New York has its literary aspirations, its commercial grandeur, and,--heaven knows,--it has its politics also. But these do not strike the visitor as being specially characteristic of the city.
That it is pre-eminently American is its glory or its disgrace,--as men of different ways of thinking may decide upon it. Free inst.i.tutions, general education, and the ascendancy of dollars are the words written on every paving-stone along Fifth Avenue, down Broadway, and up Wall Street. Every man can vote, and values the privilege. Every man can read, and uses the privilege. Every man worships the dollar, and is down before his shrine from morning to night.

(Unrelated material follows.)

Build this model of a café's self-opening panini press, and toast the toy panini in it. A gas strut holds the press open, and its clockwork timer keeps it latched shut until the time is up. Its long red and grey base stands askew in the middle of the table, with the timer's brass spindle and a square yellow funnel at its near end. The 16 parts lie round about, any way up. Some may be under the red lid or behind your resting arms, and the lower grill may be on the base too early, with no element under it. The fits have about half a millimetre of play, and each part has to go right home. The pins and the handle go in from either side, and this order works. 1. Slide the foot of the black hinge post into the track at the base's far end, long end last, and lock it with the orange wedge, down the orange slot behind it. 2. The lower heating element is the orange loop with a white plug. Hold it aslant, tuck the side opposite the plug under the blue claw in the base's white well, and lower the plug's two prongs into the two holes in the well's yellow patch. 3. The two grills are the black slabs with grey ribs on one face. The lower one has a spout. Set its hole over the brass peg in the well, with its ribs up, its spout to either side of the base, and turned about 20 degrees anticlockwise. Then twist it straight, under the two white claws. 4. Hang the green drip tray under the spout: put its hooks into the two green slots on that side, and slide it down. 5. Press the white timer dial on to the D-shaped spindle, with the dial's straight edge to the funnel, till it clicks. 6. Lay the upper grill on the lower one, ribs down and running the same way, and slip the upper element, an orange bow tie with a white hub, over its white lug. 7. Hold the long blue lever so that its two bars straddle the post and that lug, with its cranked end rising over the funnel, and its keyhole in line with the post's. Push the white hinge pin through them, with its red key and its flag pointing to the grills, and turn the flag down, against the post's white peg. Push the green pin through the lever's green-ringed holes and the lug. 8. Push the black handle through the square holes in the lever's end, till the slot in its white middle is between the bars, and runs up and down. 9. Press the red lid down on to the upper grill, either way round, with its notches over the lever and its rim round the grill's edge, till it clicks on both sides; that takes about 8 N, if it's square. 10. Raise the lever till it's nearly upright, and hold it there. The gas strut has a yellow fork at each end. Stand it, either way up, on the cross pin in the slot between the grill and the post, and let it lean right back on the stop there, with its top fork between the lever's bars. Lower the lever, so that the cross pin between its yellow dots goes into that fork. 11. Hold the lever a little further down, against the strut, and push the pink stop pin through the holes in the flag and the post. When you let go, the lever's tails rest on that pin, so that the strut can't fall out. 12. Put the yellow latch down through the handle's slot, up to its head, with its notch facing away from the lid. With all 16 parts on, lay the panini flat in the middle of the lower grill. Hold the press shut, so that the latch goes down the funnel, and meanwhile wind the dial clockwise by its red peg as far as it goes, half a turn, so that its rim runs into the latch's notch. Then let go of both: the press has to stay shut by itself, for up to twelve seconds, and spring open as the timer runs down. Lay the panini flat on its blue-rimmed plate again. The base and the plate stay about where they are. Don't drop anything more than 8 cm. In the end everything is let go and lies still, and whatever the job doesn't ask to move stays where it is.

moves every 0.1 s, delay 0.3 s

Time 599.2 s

As regards voting and reading no American will be angry with me for saying so much of him; and no Englishman, whatever may be his ideas as to the franchise in his own country, will conceive that I have said aught to the dishonour of an American. But as to that dollar-worshipping, it will of course seem that I am abusing the New Yorkers. We all know what a wretchedly wicked thing money is! How it stands between us and heaven! How it hardens our hearts, and makes vulgar our thoughts! Dives has ever gone to the devil, while Lazarus has been laid up in heavenly lavender. The hand that employs itself in compelling gold to enter the service of man has always been stigmatized as the ravisher of things sacred. The world is agreed about that, and therefore the New Yorker is in a bad way. There are very few citizens in any town known to me which under this dispensation are in a good way, but the New Yorker is in about the worst way of all. Other men, the world over, worship regularly at the shrine with matins and vespers, nones and complines, and whatever other daily services may be known to the religious houses; but the New Yorker is always on his knees.
That is the amount of the charge which I bring against New York; and now having laid on my paint thickly, I shall proceed, like an unskilful artist, to sc.r.a.pe a great deal of it off again. New York has been a leading commercial city in the world for not more than fifty or sixty years. As far as I can learn, its population at the close of the last century did not exceed 60,000, and ten years later it had not reached 100,000. In 1860 it had reached nearly 800,000 in the city of New York itself. To this number must be added the numbers of Brooklyn, Williamsburgh, and the city of New Jersey, in order that a true conception may be had of the population of this American metropolis, seeing that those places are as much a part of New York as Southwark is of London. By this the total will be swelled to considerably above a million. It will no doubt be admitted that this growth has been very fast, and that New York may well be proud of it.
Increase of population is, I take it, the only trustworthy sign of a nation's success or of a city's success. We boast that London has beaten the other cities of the world, and think that that boast is enough to cover all the social sins for which London has to confess her guilt. New York beginning with 60,000 sixty years since has now a million souls;--a million mouths, all of which eat a sufficiency of bread, all of which speak _ore rotundo_, and almost all of which can read. And this has come of its love of dollars.
For myself I do not believe that Dives is so black as he is painted, or that his peril is so imminent. To reconcile such an opinion with holy writ might place me in some difficulty were I a clergyman.